De plus, la Cour des comptes a considéré en mars 2005 que l’AFSSE n’était pas en situation de remplir sa mission de coordination en matière de santé environnementale : on est donc en droit de s’interroger sur l’amélioration de ce point dans le cadre de l’AFSSET.

Enfin, l’INERIS connaît également des difficultés. À titre d’exemple, rappelons ici que, dans la gestion de l’après-mines - sujet qui m’intéresse particulièrement, en tant que Lorraine -, la publication des plans de prévention tarde, ce qui bloque la situation urbanistique des communes concernées.

Par ailleurs, en matière environnementale, on a pu constater l’importance du rôle des associations. Or Bernard Rousseau, président du réseau « eau » de France-Nature-Environnement, affirmait, dans un entretien au journal Le Monde : « Nous sommes de plus en plus sollicités par l’État pour assurer des missions de service public, mais nous n’aurons bientôt plus les moyens de fonctionner. »

En effet, le Gouvernement a encore réduit les crédits alloués au financement des actions associatives. Ainsi, l’action « Développement durable » prévoit l’attribution de 4,4 millions d’euros au titre des partenariats associatifs, contre 5,3 millions d’euros en 2005. Les aides de l’État aux associations ont chuté de 33 % entre 2002 et 2005. On sait pourtant que, dans un secteur comme l’environnement, beaucoup dépend de leur activité. Cette politique nous paraît quelque peu contradictoire avec le discours du président de l’UMP, qui envisageait récemment de « résoudre tous les problèmes d’environnement en France d’ici une génération ». Nous demandons vraiment à voir !

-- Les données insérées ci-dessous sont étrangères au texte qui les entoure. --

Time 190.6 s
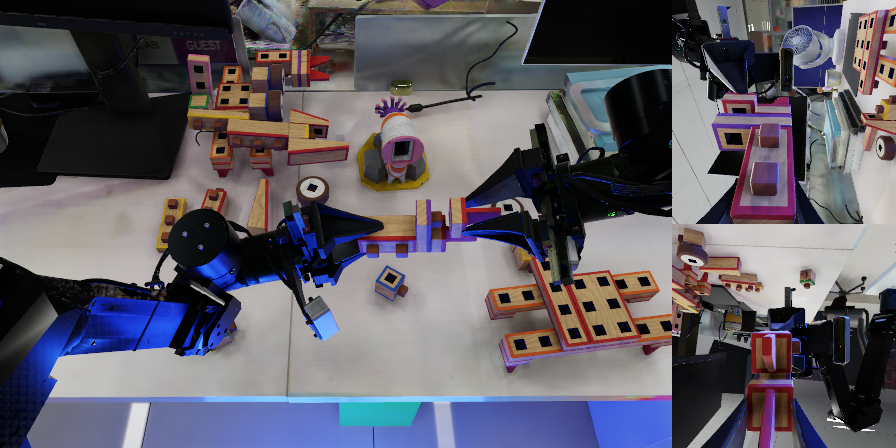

Le financement des parcs naturels suscite aussi nos inquiétudes. En effet, les restrictions budgétaires des crédits de fonctionnement des parcs naturels régionaux auront de lourdes conséquences sur le bon fonctionnement de ces parcs. Je pense en particulier aux parcs naturels régionaux, dont la situation est catastrophique : en 2005, leurs subventions de fonctionnement ont baissé de 20 % par rapport aux montants inscrits dans les contrats de plan.

S’agissant des changements climatiques, l’Assemblée nationale, en totale contradiction avec la charte de l’environnement que nous avons ratifiée, a adopté un amendement visant à supprimer 1 million d’euros de crédits affectés à cet enjeu majeur. Plus exactement, comme le notait le rapporteur pour avis de la commission des affaires économiques, notre collègue Jean Bizet, c’est l’ensemble des moyens prévus pour la prévention comme pour l’adaptation qui se trouvera affecté par cette restriction budgétaire si, malheureusement, elle devait être confirmée.

Pour que la campagne menée par la France en faveur du traitement du réchauffement climatique ne soit pas un simple affichage, il nous paraît nécessaire de donner les moyens de leurs missions à la MIES, la mission interministérielle de l’effet de serre, et à l’ONERC, l’Observatoire national sur les effets du réchauffement climatique.

Les crédits alloués à la mission « Écologie et développement durable » ne nous paraissent pas suffisants au regard des enjeux tant environnementaux que de santé publique que la France se doit de relever.

C’est volontairement, madame la ministre, que nous n’avons pas déposé d’amendement : déshabiller Pierre pour habiller Paul n’est pas un exercice auquel nous souhaitions nous livrer.

Cependant, pour les raisons que j’ai indiquées, nous soutiendrons l’amendement du rapporteur visant à rétablir les crédits nécessaires au fonctionnement de la MIES ; je m’en expliquerai plus longuement le moment venu.

En tout état de cause, vous comprendrez que les sénateurs du groupe communiste républicain et citoyen soient défavorables au projet de budget tel qu’il est présenté dans la mission « Écologie et développement durable ».